The rationale for giving these projects a helping hand is that Philadelphia's labor costs are very high - almost as high as New York's - but the returns here are much lower. Government subsidies effectively kill two birds with one stone: They enable unions to maintain high wages while helping developers reduce their costs.

In theory, the subsidies should also ensure that the city gets better-quality buildings.

Based on several accounts, Planning Director Alan Greenberger did, in fact, intervene with the developer to improve the hotel's design. As a result of his tinkering, the ground floor now features a generous amount of retail space with large, well-proportioned windows. In addition, the building's 25-foot setback, specified decades ago in the area's urban-renewal plan, allows for table seating and wide sidewalks. There's a green roof, bike racks, and street trees.

The developers say they also are proud that they were able to step up the design in the lobby, using more-sophisticated furnishings and lighting than the chain's standard to create a "cosmopolitan" atmosphere. But given the $40 million in public concessions, the city should have gotten more.
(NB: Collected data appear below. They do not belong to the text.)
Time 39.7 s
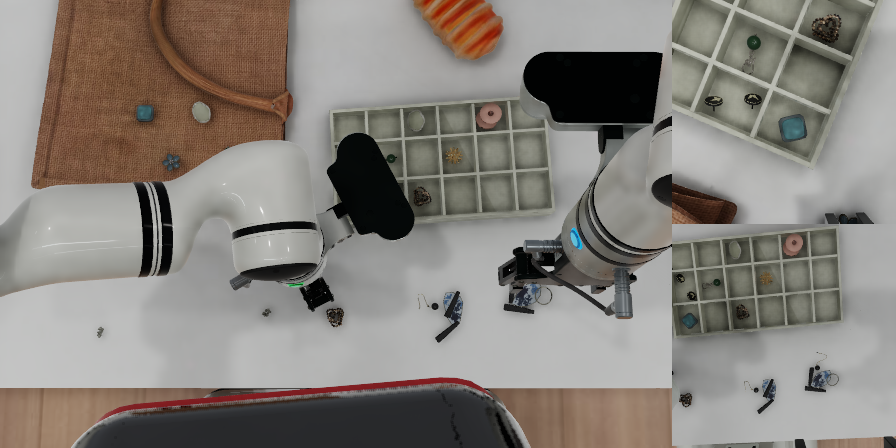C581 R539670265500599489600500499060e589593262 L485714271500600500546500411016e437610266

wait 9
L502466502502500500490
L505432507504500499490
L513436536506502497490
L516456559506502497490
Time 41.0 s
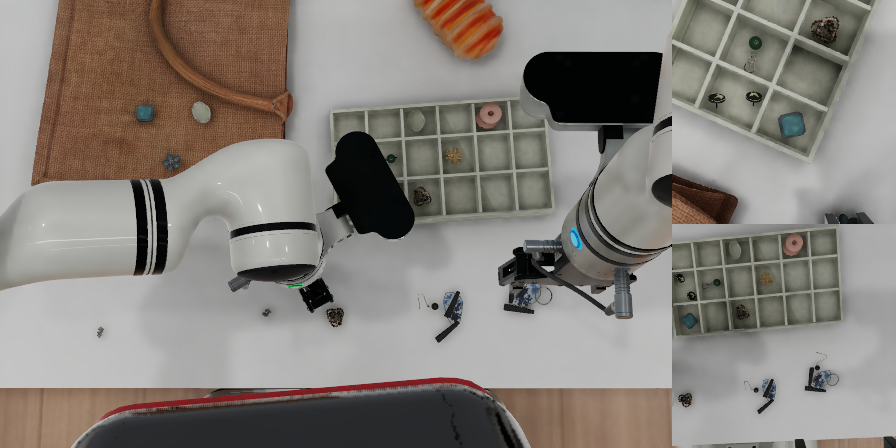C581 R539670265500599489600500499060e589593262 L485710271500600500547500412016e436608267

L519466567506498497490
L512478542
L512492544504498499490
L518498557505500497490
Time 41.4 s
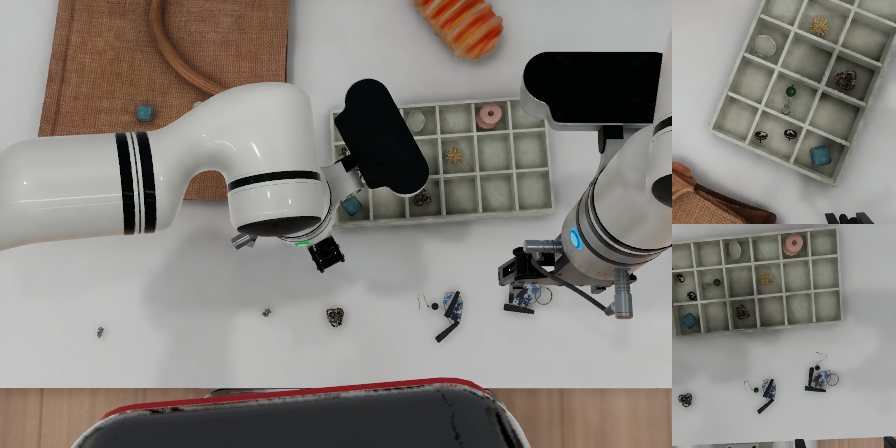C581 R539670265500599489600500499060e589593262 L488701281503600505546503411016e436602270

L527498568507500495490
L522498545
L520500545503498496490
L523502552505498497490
"Philly is a tough town," Parkway President Robert Zuritsky said in an interview. Before his deal with Home2Suites, a Hilton brand, Parkway struggled to woo a higher-end chain to the site, including a W Hotel, he said. At one point, Parkway, which was a partner in building condos at 1706 Rittenhouse, produced an attractive rendering for a residential tower, but the project sank with the recession.

The developers now have signed up two of the three retail spaces for Home2Suites' ground floor, with Panera Bread and BurgerFi, which will have a bar. Both chains, they say, will stay open into the night and help bring life to the area after business hours.

Luckily for the customers, it should be too dark by then to see the hotel that houses them.